Peter Lorre began his acting career on the stage, mostly in comedic parts. M was only his second credited film appearance and his first starring role. He was in his mid-20s during filming, thinner and paler than the villains he was later destined to play in movies like Casablanca. Lorre gives one of film’s most notable performances. He is by turns quiet and circumspect, almost seemingly naïve, then sinister and foreboding. During his final speech, which is a masterpiece of emotional surrender, you’re shocked when you realize you’re almost tempted to feel sympathy for this broken thing.

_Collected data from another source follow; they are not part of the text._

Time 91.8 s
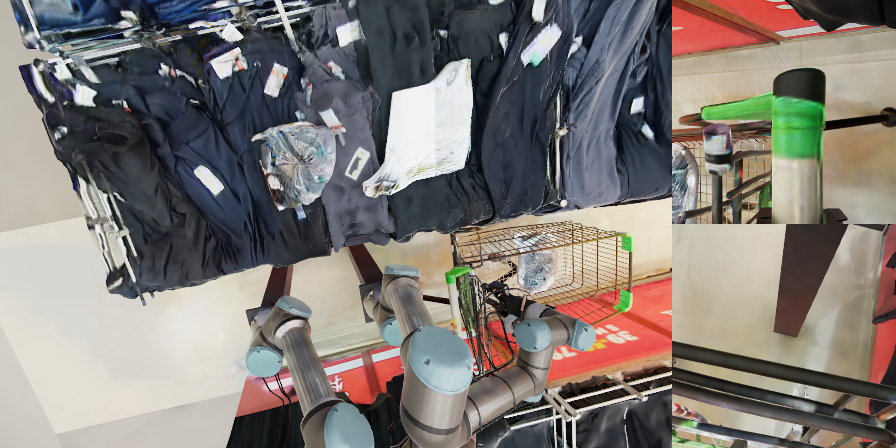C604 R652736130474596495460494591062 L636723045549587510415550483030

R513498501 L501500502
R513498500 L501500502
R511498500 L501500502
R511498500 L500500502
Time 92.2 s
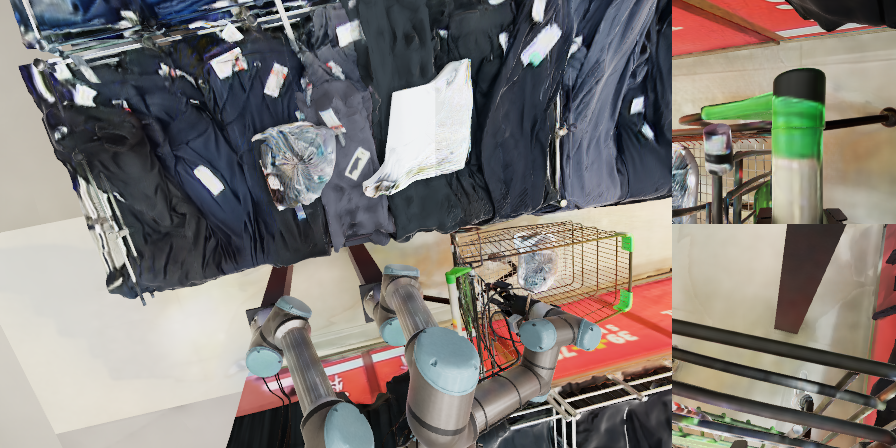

The “talkies” were new in 1931. Some techniques that we take for granted were first introduced by Lang in M. In particular, the leitmotif – a recurring musical theme that accompanies, in this case, a particular character. When we hear “In the Hall of the Mountain King,” or musical notes that evoke it, we know that the killer is about, even if we can’t see him. Think: Darth Vader’s theme in the Star Wars movies. The first talkies filled the soundtrack with dialog, but Lang introduced more organic sound and especially noises and voices from offscreen, giving the action dimension and making M feel more modern than others movies of the time.

And what of that title, M? It’s a clever bit of tagging conceived by one of the criminal pursuers. (I couldn’t help but be reminded to The Scarlet Letter.)

M also has thematic elements that feel universally relevant. Early on as police officials discuss the challenges of getting the public to assist in the search, one of them observes:

Most of the public still takes the position, “How does this concern me?” The idea that each individual is responsible for what happens to the poorest, most anonymous child on the street hasn’t even dawned on the public at large!

And then of course there are the concluding scenes, which will strike you as controversial and provocative now as they were to German audiences in 1931. Director Lang entangles you in a conversation about the difference between justice and retribution. The ending made me uncomfortable. As it should.